上面我们清理了80 年代美学文艺学的两大主流话语及其与启蒙主义现代性的关联, 但这不足以解释这套话语在当时能够成为强势话语的充分原因。正如我们在本文一开始指出的, 对此的解释不能局限于文艺学美学场域内部, 而是必须涉及学术场域与非学术场域之间的关联。就美学文艺学场域与其他场域的关系来看, 80 年代美学文艺学主流话语与政治权力场域的关系极为密切, 可以说, 80 年代美学文艺学热、乃至整个人文科学热的根本原因正在于它与当时整个中国社会、政治、文化思潮的内在联系, 在于它充当了当时思想解放(意识形态革命) 的急先锋。无论是普遍主体性话语、人的自由解放承诺, 还是学科自主性诉求, 都与当时的思想解放运动紧密相关, 它们本质上依然带有强烈的功利性、意识形态性乃至于政治性。对此刘再复倒是看得很清楚。在《文学研究应以人为中心》这篇重要文章中, 这位主体性的主要倡导者之一指出: 我们的文学研究正在出现新的转机, 这一转机的两个最基本内容,“一是以社会主义人道主义的观念代替‘以阶级斗争为纲’的观念, 给人以主体性的地位”;“一是以科学的方法论代替独断论与机械决定论。”然后他分析了出现这种转机的社会文化背景, 其中第一条, 也是最重要的一条就是:“我国正在发生伟大的历史性的变革, 这种变革的时代精神(引按: 指思想解放运动) 一定要影响到文学研究领域”。(24)以下分别论之。

首先, 主体性与自由解放话语重申“文学是人学”的命题, 强调“文学无法摆脱最普遍的人道精神”, 直接地发挥着意识形态批判的功能。“要把人当人看”这样一个现在看来似乎平淡无奇的口号在当时之所以能够振聋发聩, 正是因为它有具体的社会政治针对性, 即我们曾经有过“不把人当人看”的时候。普遍的爱的具体批判对象是所谓“阶级的爱”, 而自由创造论的针对性指向文艺的工具论。总之, 我们几乎可以找出这套似乎普遍、抽象的理论话语的所有具体所指。比如, 刘再复强调的在文学的描写中要尊重对象(即人) 的主体性时, 直接针对的是文革时期的帮文艺把人当玩偶, 尤其是把人机械分成“正面”与“反面”两种。刘再复特别批评了庸俗唯物主义的环境决定论、以阶级性抹杀人性(使“文学不再是人学, 而蜕变为阶级符号学”) , 这一切都正好说明普遍主义话语所蕴涵的特殊主义指向。(25)批判话语的普遍性与批判对象的特殊性的有机合一, 是当时那套批判美学话语得以有效发挥批判功能的特殊历史语境。

其次, 审美与艺术场域的自主性诉求同样是因其与政治权力场域的紧密勾连而上升为主流话语。
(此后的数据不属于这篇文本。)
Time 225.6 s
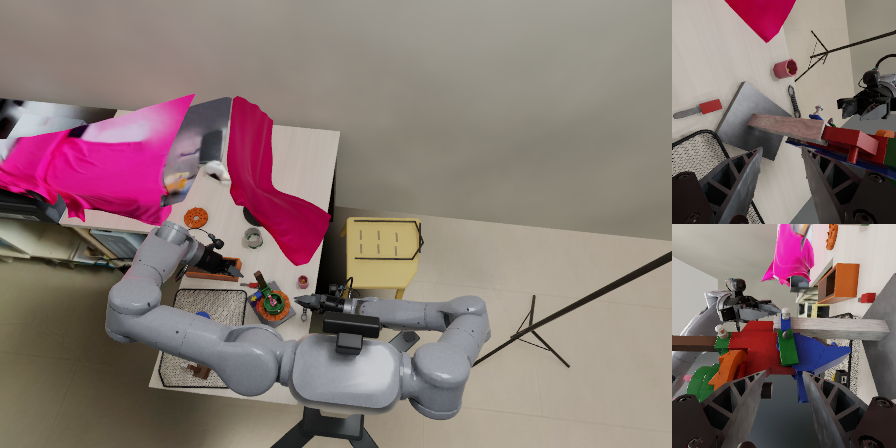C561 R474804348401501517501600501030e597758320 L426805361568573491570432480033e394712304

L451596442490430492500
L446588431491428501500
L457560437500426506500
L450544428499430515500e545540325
这一点可以通过与哈贝马斯的对比而看得更加清楚。在上面提到的《现代性——一个未完成的方案》中, 哈贝马斯对于文化、知识的社会分化的后果充满了忧虑。因为20 世纪的现实表明, 这种分化使得文化专业化、职业化, 成为“专家的关注对象”, 处于专家的控制之下, 结果是,“专家文化与为数众多的大众文化相距愈来愈远。”文化的这种合理化过程使得文化脱离生活实践与生活世界。“科学、道德与艺术的区分最终意味着专家有自己的一片自律范围, 也意味着这范围与日常交际的解释学的分离。”(26) 但是, 在哈贝马斯看来, 这不是启蒙主义的本意, 因为启蒙哲学家的原始愿望是“艺术与科学不仅会促进自然力量的控制, 而且亦会促进对世界、自我、道德、进步、机构的公正性甚至人类幸福的理解。20 世纪将这种乐观主义打得粉碎。”(27)然而, 在中国80 年代的语境中, 知识分化与艺术自主性的诉求虽然也与中国的现代性工程具有内在勾连, 但是, 其专业化、职业化(与生活领域的分离) 的弊端远未产生, 连这种可能性都几乎完全没有引起知识分子的警觉。相反,美学文艺学的学科自主性诉求发挥着与18 世纪启蒙主义相似的解构一体化、神圣化的意识形态的作用。这一诉求直接针对极“左”政治对于文艺的粗暴干预(工具论的美学与文艺学, 文艺是阶级斗争的工具)。如果我们意识到正是中央高层领导否定了文艺为政治服务的提法, 在一定的意义上倡导“创作自由”、“尊重作家的精神自由”的呼吁, 那么知识场域与政治场域的这一关联性就可以看得更加清楚。可以说, 文艺场域的自主性诉求是文艺场域与政治场域相互作用的结果。刘再复在谈到文学研究要回到自身的时候, 引述了黑格尔的话指出: 哲学只有从政治附庸与宗教婢女的地位中以及现实的各种束缚中超越出来, 从而获得更大的自由, 才可能获得发展。然后说:“我们的文艺家已经获得类似黑格尔这样的感受, 因此, 正在努力地占有自己的本质。”(28)这已经把自主性诉求是具体政治历史含义揭示得无遗。同时, 自主性的诉求也是知识分子集体出场(当时的知识场域与知识分子阵营内部还没有高度分化) 的合法性依凭。人文学科的合法性总是与人文知识分子的合法性内在勾连的。总之, 这两套主流话语的共同性在于批判改革前的社会主义中的错误方面(被等同于专制主义而划归主体性、人道主义以及人的自由解放的对立面) , 因而它们也就是改革开放这一新意识形态的内在构成。只不过“自由解放”话语着重在思想层面, 而学科自主诉求则侧重学科体制层面。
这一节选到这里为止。